Закон палаты | страница 44



— Братцы, у меня шарик пропал, — растерянно сказал он.

— Ищи лучше, — отозвался Костя.

— Да нет, правда пропал.

— А ты с собой не брал? — спросил Игорь.

— Не брал.

— Ну и дурак, одно можно сказать…

— Игорь, брось, это ты взял? — с надеждой в голосе спросил Ганшин.

— Да не брал я.

— Дай честное слово.

— Че-е-естное слово.

— Поклянись.

— Фиг тебе, — обиделся Игорь.

Нет, Игорь взять не мог. И на Костю не похоже. А Жаба не добрался бы.

— Ты небось в кино его потащил да засмотрелся, вот у тебя его и стибрили, — сказал меланхолично Костя.

— Или, пока несли, в коридоре посеял, — предположил Гришка.

Ганшин вконец расстроился. Что за невезенье такое!

— Да не было этого, — попытался он объясниться. — Меня там на какую-то вонючую подстилку положили. Сено, что ли, гнилое. Не знал, как дотерпеть, затошнило даже…

И зачем он им это сказал? Неужели ждал сочувствия? Почему-то хотелось уверить, что завидовать ему не надо, ничего хорошего и не было. Да тут ещё пропажа. Лучше было не ездить в кино — и ребята бы не злились, и шарик остался цел.

— Ой-ой, Севка сена объелся, живот болит, — стал паясничать Жаба.

Ганшин на него и не взглянул.

— А не входил никто в палату? В мешке у меня не рылся? — уже без надежды допытывался Ганшин.

— Ты в кино, а мы тебе сторожить будем? — сказал, усмехнувшись, Костя. — Экий ты, паря, умный.

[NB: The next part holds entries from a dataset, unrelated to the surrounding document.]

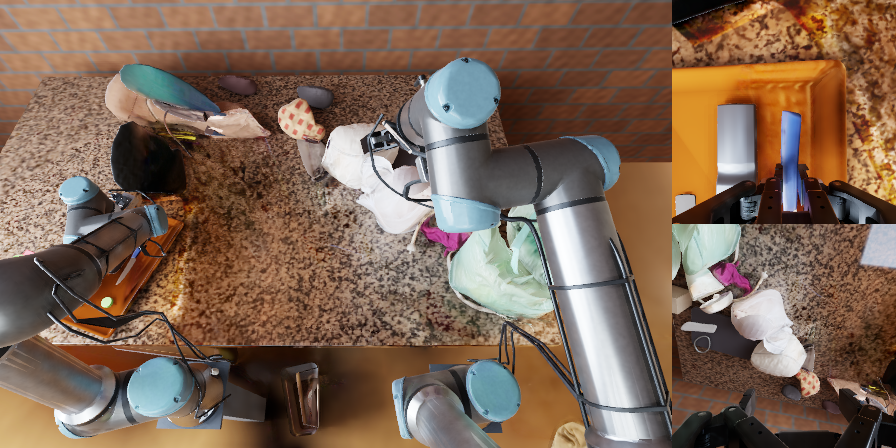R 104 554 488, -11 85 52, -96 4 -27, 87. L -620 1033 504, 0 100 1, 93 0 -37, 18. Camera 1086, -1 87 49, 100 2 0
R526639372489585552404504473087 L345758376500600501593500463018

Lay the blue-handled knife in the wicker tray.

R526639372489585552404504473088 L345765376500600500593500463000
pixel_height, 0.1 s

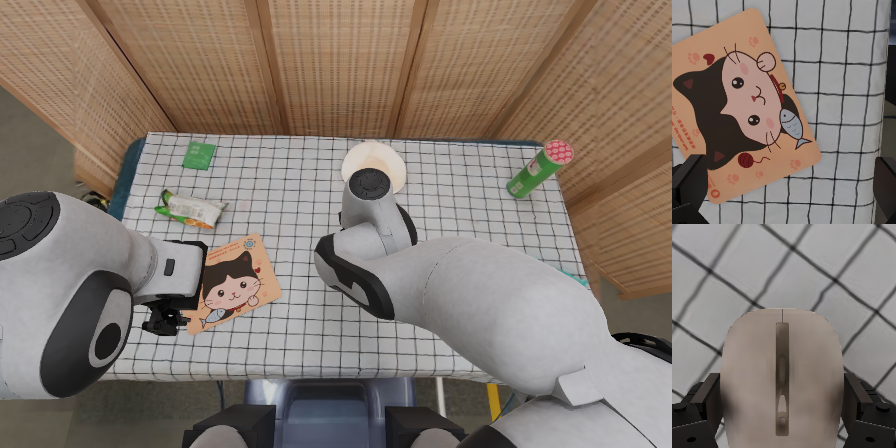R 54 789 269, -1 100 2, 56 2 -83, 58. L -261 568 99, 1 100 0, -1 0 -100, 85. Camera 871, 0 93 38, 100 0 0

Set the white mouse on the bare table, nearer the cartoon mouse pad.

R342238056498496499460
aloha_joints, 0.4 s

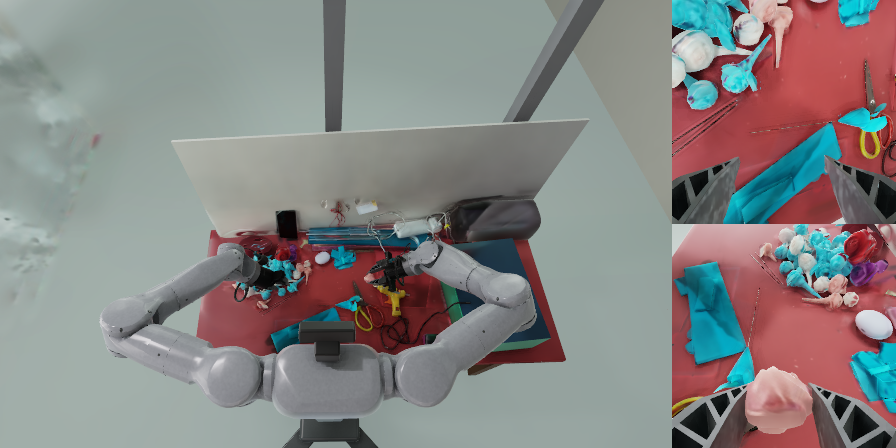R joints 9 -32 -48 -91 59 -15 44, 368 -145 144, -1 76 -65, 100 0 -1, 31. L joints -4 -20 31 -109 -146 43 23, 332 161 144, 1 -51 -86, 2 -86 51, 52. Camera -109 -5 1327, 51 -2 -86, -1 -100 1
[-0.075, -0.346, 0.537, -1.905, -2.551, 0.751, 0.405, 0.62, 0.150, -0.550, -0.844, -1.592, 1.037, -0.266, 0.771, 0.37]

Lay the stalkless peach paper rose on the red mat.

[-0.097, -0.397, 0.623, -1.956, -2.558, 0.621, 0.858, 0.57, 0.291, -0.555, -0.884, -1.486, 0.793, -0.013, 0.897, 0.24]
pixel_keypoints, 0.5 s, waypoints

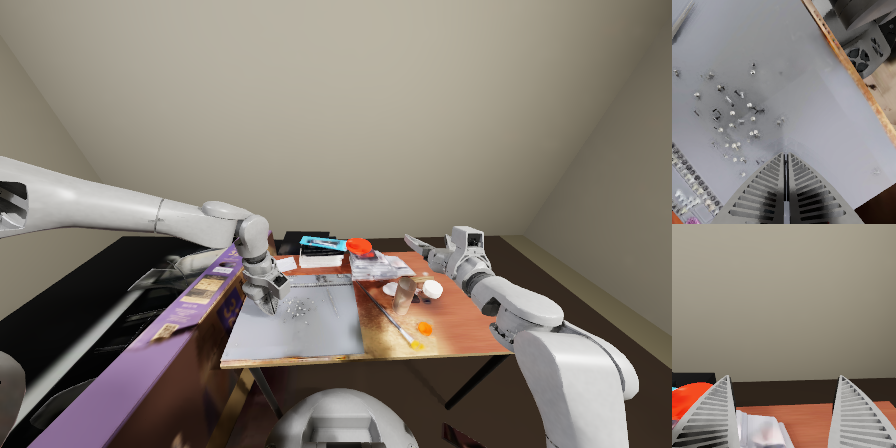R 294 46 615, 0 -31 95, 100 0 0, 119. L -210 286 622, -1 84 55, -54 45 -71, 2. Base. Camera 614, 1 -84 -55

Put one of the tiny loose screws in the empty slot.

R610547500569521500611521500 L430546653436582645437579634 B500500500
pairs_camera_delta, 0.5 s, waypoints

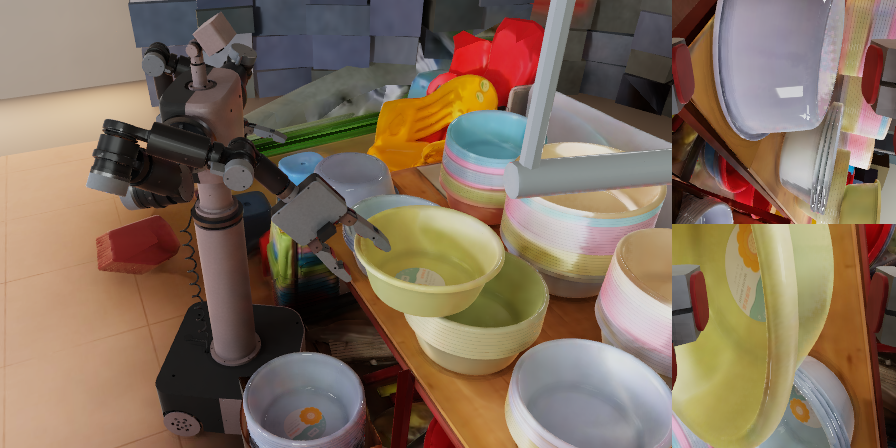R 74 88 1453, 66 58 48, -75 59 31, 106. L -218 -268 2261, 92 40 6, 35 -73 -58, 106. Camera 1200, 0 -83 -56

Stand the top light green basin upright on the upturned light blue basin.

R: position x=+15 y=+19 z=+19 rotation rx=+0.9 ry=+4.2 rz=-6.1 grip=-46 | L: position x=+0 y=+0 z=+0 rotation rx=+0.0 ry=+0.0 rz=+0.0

Ганшин поглядел на него растерянно и встретил невозмутимый, умный Костин взгляд. И вдруг подступила волна мучительной, долго сдерживаемой тошноты.

— Маруля, лоток! Лоток, скорее! — закричал он. Но его не вырвало. Спазмы схватили горло, и он зарыдал горько, безутешно, вздрагивая телом.

Ребята испуганно смотрели на него, а он плакал, тщетно пытаясь сдержаться, заслонившись локтем от света, кусая губы, временами взлаивая по-собачьи, — выплакивал всё, что накопилось за день: утреннюю историю с Зоей, и кино, и шарик… Даже пожаловаться некому: где там мама? где дед Серёжа? «Напишу домой, — размазывая по щекам слёзы, думал Ганшин. — Пусть забирают отсюда, хоть куда-нибудь, а не то я умру». Он закрылся одеялом с головой, чтобы не видели, как он ревёт, и вдруг всё предстало ему одним беспросветным ужасом одиночества. Со сладким ожесточением он стал воображать, как его не заберут домой, а он в самом деле возьмёт и умрёт, и все испугаются и станут жалеть его. Скажут: Севочка, зачем ты так, мы бы тебя взяли… Да поздно будет. Понесут его в гробу с кисточками, сзади музыканты с серебряными трубами из клуба, как недавно Нину Кудасову из третьего отделения по улице провожали — все на локти вскочили, чтобы видеть. Тогда и ребята скажут, зачем мы его так, и шарик отдадут, кто взял. А мама… Он представил себе искажённое горем, плачущее лицо матери и, забившись глубже под одеяло, зарыдал ещё сильнее, стискивая зубы, кусая край простыни. А может быть, он не до конца умрёт, привстанет из гроба, чтобы всё видеть хотя бы, — или уж так нельзя?